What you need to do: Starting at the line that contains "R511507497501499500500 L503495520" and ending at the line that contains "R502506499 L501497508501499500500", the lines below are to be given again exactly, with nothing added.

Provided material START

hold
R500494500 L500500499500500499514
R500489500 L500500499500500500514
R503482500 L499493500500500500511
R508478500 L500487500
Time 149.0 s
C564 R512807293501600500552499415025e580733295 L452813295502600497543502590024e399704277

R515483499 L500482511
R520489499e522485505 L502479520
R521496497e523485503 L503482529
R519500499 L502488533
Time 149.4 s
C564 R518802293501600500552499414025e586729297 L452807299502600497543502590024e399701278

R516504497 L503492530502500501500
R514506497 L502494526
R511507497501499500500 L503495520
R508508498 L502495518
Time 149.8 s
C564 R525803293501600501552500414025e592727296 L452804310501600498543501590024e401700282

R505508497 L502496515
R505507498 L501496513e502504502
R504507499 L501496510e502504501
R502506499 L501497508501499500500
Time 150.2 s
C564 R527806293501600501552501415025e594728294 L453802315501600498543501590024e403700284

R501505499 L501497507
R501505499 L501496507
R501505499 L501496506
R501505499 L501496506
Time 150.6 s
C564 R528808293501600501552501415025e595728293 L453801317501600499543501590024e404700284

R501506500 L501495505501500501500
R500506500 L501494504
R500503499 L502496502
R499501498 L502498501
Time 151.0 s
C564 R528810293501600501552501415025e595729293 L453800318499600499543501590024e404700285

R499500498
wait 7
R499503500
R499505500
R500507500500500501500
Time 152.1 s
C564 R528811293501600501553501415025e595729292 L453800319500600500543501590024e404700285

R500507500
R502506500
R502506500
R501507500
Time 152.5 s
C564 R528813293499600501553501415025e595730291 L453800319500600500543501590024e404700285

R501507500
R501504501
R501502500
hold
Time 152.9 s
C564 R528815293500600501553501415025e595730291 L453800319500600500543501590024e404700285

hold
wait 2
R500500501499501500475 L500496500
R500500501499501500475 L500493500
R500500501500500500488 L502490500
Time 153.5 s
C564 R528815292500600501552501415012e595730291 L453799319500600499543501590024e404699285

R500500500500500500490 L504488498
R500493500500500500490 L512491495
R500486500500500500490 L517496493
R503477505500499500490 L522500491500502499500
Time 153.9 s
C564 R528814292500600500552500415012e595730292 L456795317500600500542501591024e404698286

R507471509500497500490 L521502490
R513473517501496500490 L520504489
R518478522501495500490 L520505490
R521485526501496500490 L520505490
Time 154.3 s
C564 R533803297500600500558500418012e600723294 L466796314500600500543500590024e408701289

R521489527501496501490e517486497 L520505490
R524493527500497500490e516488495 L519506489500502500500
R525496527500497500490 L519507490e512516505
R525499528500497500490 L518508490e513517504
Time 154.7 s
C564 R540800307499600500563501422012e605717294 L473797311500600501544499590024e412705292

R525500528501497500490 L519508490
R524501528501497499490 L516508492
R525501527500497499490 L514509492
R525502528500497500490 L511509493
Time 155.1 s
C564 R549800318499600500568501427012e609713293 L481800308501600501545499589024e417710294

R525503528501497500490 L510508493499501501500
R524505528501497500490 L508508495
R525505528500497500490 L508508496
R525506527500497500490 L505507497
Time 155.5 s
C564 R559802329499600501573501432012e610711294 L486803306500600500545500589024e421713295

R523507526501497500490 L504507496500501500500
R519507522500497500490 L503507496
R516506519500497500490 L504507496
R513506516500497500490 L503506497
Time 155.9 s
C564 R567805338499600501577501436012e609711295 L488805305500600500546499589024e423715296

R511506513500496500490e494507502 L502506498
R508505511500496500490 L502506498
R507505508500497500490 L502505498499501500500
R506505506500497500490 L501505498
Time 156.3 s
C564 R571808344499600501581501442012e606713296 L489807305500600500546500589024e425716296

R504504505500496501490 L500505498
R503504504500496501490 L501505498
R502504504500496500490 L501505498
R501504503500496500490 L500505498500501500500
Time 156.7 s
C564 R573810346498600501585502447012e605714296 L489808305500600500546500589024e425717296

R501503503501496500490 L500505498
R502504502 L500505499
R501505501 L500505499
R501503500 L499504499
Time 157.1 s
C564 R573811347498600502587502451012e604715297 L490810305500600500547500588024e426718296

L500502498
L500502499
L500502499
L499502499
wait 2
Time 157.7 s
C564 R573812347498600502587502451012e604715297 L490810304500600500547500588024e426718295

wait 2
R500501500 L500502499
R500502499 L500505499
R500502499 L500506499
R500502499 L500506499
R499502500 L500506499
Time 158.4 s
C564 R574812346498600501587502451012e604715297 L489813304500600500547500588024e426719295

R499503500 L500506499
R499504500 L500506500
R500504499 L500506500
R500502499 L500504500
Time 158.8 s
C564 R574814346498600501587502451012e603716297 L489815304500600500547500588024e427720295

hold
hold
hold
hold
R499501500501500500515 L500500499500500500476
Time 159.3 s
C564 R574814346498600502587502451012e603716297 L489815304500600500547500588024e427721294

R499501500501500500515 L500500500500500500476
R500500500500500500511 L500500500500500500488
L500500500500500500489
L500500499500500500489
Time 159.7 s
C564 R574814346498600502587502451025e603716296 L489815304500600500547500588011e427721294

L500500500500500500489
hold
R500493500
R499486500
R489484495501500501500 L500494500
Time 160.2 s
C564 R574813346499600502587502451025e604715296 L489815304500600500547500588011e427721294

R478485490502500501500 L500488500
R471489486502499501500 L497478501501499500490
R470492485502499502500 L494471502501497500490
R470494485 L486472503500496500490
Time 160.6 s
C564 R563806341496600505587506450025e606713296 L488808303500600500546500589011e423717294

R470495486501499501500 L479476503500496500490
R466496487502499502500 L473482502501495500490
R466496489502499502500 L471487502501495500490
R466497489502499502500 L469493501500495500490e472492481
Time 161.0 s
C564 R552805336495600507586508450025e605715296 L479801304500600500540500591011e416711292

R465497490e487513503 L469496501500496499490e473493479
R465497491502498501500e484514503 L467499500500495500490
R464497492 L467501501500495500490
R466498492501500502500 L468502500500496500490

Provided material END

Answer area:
R511507497501499500500 L503495520
R508508498 L502495518
Time 149.8 s
C564 R525803293501600501552500414025e592727296 L452804310501600498543501590024e401700282

R505508497 L502496515
R505507498 L501496513e502504502
R504507499 L501496510e502504501
R502506499 L501497508501499500500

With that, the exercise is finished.